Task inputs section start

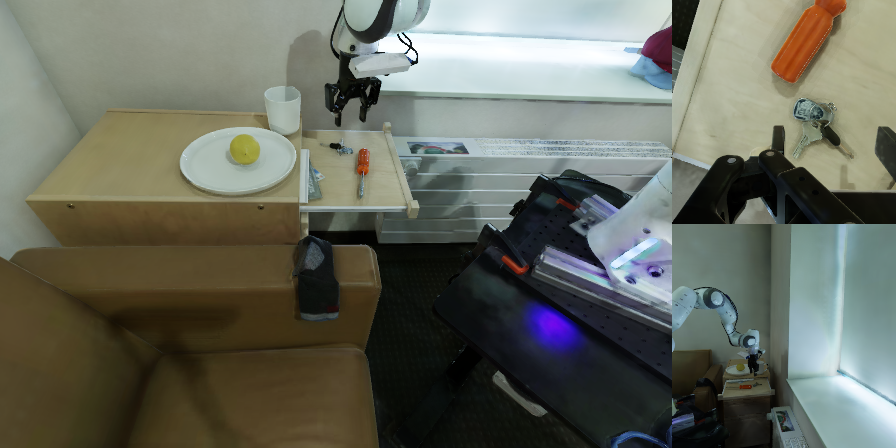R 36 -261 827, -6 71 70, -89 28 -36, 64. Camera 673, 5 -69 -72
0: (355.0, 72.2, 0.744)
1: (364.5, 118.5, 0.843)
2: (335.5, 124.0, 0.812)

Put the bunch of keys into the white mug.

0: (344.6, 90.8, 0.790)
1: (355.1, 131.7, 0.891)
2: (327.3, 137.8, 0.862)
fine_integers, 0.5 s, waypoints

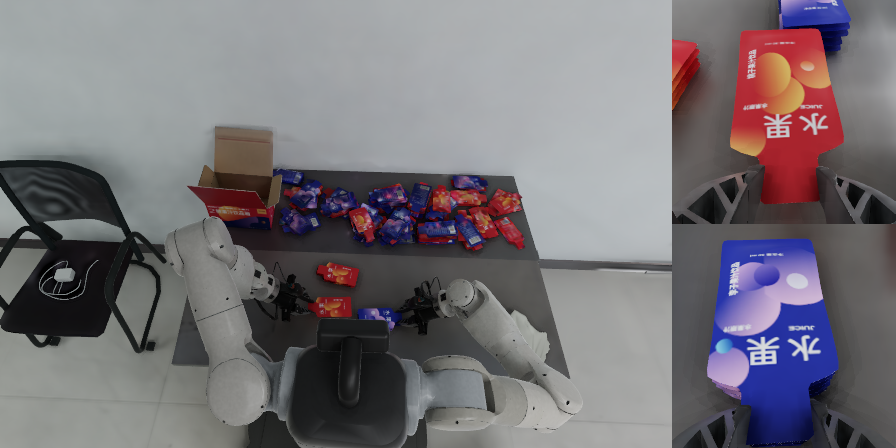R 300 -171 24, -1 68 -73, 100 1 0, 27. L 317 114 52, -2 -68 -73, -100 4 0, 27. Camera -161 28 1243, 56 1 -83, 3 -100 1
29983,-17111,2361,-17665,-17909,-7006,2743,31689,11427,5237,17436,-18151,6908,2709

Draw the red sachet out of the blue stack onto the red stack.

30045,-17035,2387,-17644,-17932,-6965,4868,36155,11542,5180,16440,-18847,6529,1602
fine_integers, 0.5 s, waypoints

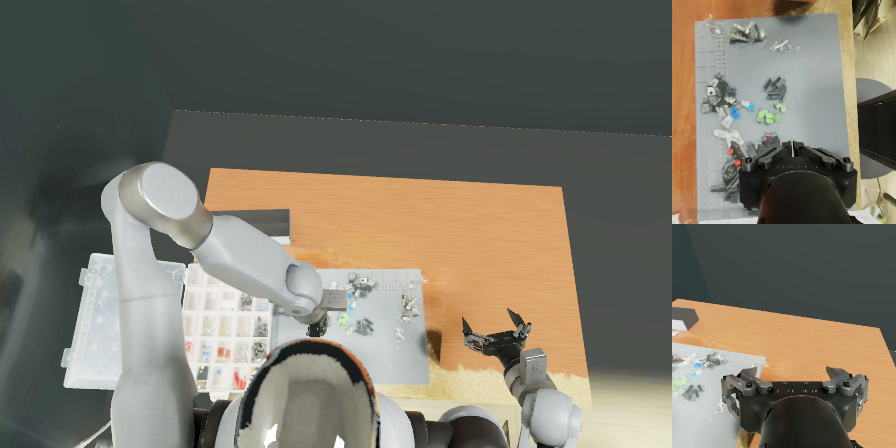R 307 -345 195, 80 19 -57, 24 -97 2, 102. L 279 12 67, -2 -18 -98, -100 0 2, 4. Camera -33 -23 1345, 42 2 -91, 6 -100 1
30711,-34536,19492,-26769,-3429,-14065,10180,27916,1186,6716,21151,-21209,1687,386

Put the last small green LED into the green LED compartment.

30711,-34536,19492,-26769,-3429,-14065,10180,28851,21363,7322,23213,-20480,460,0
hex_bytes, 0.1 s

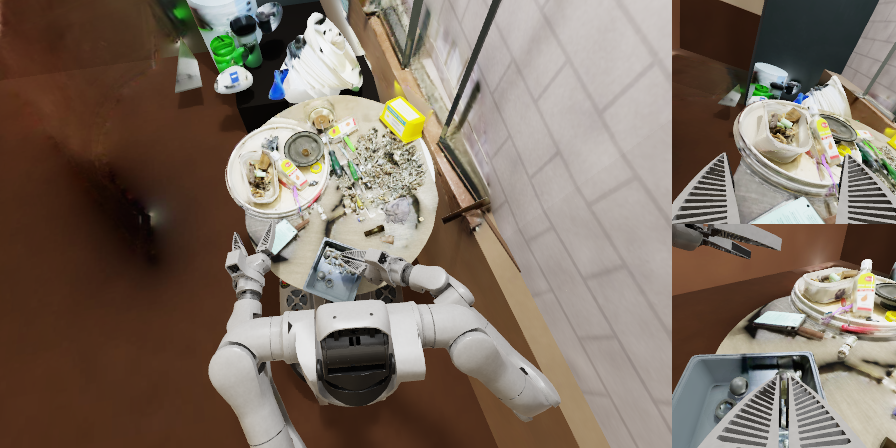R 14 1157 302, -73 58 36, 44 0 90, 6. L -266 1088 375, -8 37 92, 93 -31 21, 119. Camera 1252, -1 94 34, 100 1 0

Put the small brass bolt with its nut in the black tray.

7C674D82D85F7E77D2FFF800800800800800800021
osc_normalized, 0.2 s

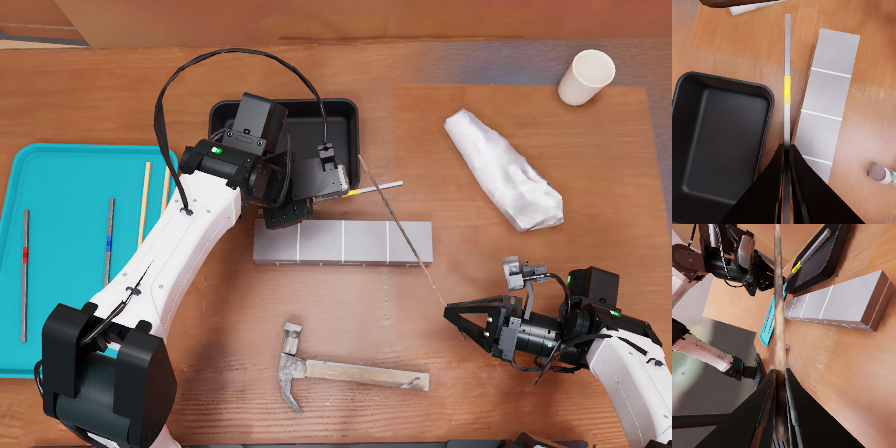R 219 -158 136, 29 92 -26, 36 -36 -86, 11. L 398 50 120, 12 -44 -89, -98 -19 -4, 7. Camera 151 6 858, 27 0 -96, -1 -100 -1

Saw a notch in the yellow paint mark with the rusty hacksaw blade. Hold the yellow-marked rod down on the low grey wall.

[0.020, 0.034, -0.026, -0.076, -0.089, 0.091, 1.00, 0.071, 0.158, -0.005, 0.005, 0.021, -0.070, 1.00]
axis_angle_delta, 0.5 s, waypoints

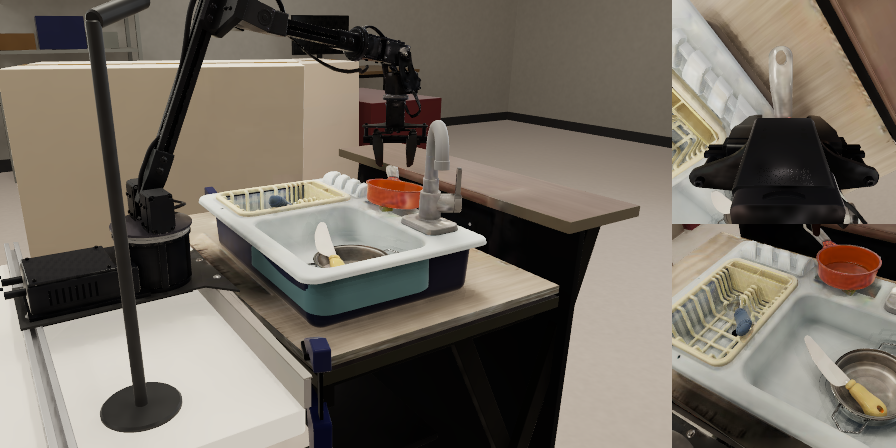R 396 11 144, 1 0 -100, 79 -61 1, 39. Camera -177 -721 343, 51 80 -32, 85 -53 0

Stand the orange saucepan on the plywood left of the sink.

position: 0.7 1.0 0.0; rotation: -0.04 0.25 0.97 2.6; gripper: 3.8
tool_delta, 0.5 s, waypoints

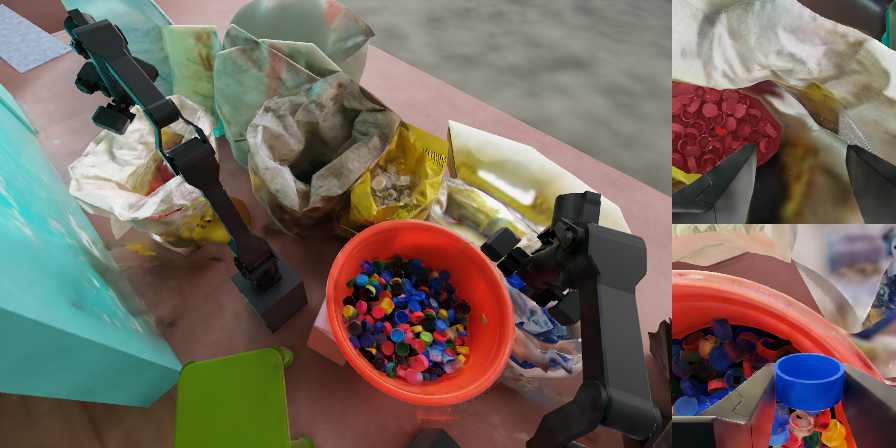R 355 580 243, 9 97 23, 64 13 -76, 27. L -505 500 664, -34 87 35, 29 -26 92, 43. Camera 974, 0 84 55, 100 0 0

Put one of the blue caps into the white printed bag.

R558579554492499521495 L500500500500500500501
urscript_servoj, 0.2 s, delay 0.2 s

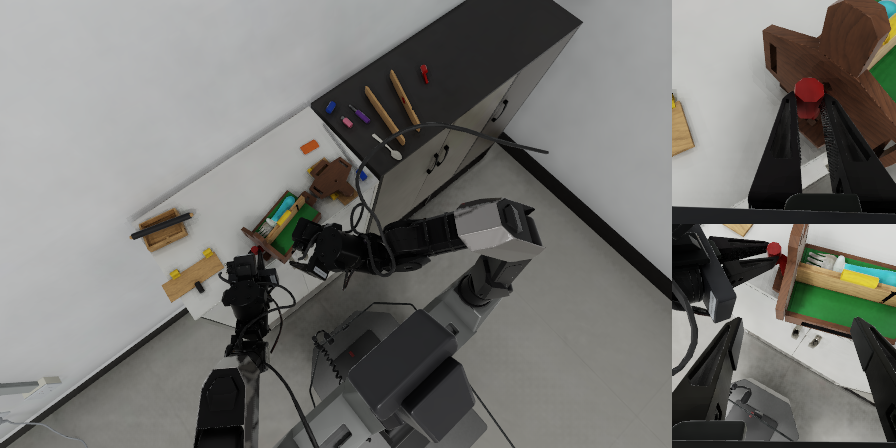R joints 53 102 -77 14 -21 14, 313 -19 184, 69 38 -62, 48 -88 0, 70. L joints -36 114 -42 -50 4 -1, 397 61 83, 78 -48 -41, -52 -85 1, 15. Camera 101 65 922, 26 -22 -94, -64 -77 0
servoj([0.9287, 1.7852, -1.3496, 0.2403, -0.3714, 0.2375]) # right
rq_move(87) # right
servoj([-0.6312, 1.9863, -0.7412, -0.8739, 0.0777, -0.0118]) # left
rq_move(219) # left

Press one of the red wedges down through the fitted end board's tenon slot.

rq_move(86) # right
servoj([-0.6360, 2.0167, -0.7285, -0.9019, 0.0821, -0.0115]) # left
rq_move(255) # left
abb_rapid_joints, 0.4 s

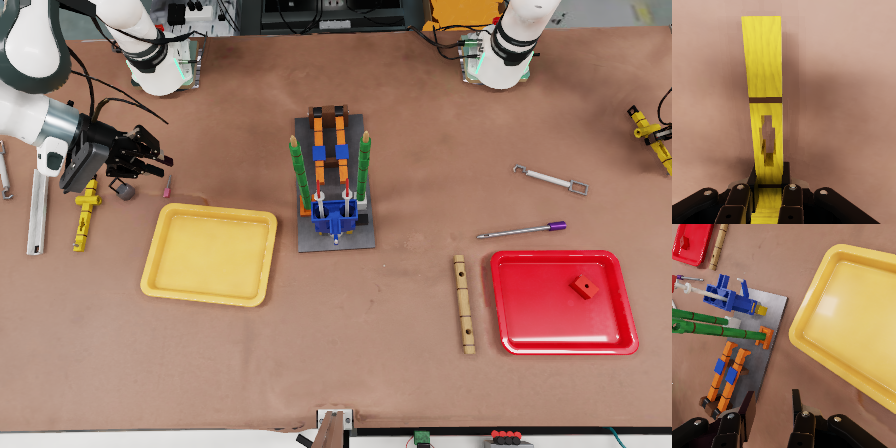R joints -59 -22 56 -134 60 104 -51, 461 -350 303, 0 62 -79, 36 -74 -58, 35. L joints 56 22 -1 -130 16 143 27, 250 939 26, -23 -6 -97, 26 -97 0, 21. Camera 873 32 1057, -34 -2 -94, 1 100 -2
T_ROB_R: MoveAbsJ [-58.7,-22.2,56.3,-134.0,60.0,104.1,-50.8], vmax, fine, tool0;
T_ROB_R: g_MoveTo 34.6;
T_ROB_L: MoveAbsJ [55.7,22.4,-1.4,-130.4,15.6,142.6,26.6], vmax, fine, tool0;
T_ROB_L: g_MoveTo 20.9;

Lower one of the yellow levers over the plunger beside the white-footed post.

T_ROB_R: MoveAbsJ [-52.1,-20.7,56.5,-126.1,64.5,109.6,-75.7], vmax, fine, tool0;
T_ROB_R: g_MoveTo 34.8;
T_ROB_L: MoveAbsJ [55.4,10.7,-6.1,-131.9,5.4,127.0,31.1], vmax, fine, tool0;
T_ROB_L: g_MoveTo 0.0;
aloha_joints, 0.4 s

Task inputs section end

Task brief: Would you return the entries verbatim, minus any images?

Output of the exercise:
R 36 -261 827, -6 71 70, -89 28 -36, 64. Camera 673, 5 -69 -72
0: (355.0, 72.2, 0.744)
1: (364.5, 118.5, 0.843)
2: (335.5, 124.0, 0.812)

Put the bunch of keys into the white mug.

0: (344.6, 90.8, 0.790)
1: (355.1, 131.7, 0.891)
2: (327.3, 137.8, 0.862)
fine_integers, 0.5 s, waypoints

R 300 -171 24, -1 68 -73, 100 1 0, 27. L 317 114 52, -2 -68 -73, -100 4 0, 27. Camera -161 28 1243, 56 1 -83, 3 -100 1
29983,-17111,2361,-17665,-17909,-7006,2743,31689,11427,5237,17436,-18151,6908,2709

Draw the red sachet out of the blue stack onto the red stack.

30045,-17035,2387,-17644,-17932,-6965,4868,36155,11542,5180,16440,-18847,6529,1602
fine_integers, 0.5 s, waypoints

R 307 -345 195, 80 19 -57, 24 -97 2, 102. L 279 12 67, -2 -18 -98, -100 0 2, 4. Camera -33 -23 1345, 42 2 -91, 6 -100 1
30711,-34536,19492,-26769,-3429,-14065,10180,27916,1186,6716,21151,-21209,1687,386

Put the last small green LED into the green LED compartment.

30711,-34536,19492,-26769,-3429,-14065,10180,28851,21363,7322,23213,-20480,460,0
hex_bytes, 0.1 s

R 14 1157 302, -73 58 36, 44 0 90, 6. L -266 1088 375, -8 37 92, 93 -31 21, 119. Camera 1252, -1 94 34, 100 1 0

Put the small brass bolt with its nut in the black tray.

7C674D82D85F7E77D2FFF800800800800800800021
osc_normalized, 0.2 s

R 219 -158 136, 29 92 -26, 36 -36 -86, 11. L 398 50 120, 12 -44 -89, -98 -19 -4, 7. Camera 151 6 858, 27 0 -96, -1 -100 -1

Saw a notch in the yellow paint mark with the rusty hacksaw blade. Hold the yellow-marked rod down on the low grey wall.

[0.020, 0.034, -0.026, -0.076, -0.089, 0.091, 1.00, 0.071, 0.158, -0.005, 0.005, 0.021, -0.070, 1.00]
axis_angle_delta, 0.5 s, waypoints

R 396 11 144, 1 0 -100, 79 -61 1, 39. Camera -177 -721 343, 51 80 -32, 85 -53 0

Stand the orange saucepan on the plywood left of the sink.

position: 0.7 1.0 0.0; rotation: -0.04 0.25 0.97 2.6; gripper: 3.8
tool_delta, 0.5 s, waypoints

R 355 580 243, 9 97 23, 64 13 -76, 27. L -505 500 664, -34 87 35, 29 -26 92, 43. Camera 974, 0 84 55, 100 0 0

Put one of the blue caps into the white printed bag.

R558579554492499521495 L500500500500500500501
urscript_servoj, 0.2 s, delay 0.2 s

R joints 53 102 -77 14 -21 14, 313 -19 184, 69 38 -62, 48 -88 0, 70. L joints -36 114 -42 -50 4 -1, 397 61 83, 78 -48 -41, -52 -85 1, 15. Camera 101 65 922, 26 -22 -94, -64 -77 0
servoj([0.9287, 1.7852, -1.3496, 0.2403, -0.3714, 0.2375]) # right
rq_move(87) # right
servoj([-0.6312, 1.9863, -0.7412, -0.8739, 0.0777, -0.0118]) # left
rq_move(219) # left

Press one of the red wedges down through the fitted end board's tenon slot.

rq_move(86) # right
servoj([-0.6360, 2.0167, -0.7285, -0.9019, 0.0821, -0.0115]) # left
rq_move(255) # left
abb_rapid_joints, 0.4 s

R joints -59 -22 56 -134 60 104 -51, 461 -350 303, 0 62 -79, 36 -74 -58, 35. L joints 56 22 -1 -130 16 143 27, 250 939 26, -23 -6 -97, 26 -97 0, 21. Camera 873 32 1057, -34 -2 -94, 1 100 -2
T_ROB_R: MoveAbsJ [-58.7,-22.2,56.3,-134.0,60.0,104.1,-50.8], vmax, fine, tool0;
T_ROB_R: g_MoveTo 34.6;
T_ROB_L: MoveAbsJ [55.7,22.4,-1.4,-130.4,15.6,142.6,26.6], vmax, fine, tool0;
T_ROB_L: g_MoveTo 20.9;

Lower one of the yellow levers over the plunger beside the white-footed post.

T_ROB_R: MoveAbsJ [-52.1,-20.7,56.5,-126.1,64.5,109.6,-75.7], vmax, fine, tool0;
T_ROB_R: g_MoveTo 34.8;
T_ROB_L: MoveAbsJ [55.4,10.7,-6.1,-131.9,5.4,127.0,31.1], vmax, fine, tool0;
T_ROB_L: g_MoveTo 0.0;
aloha_joints, 0.4 s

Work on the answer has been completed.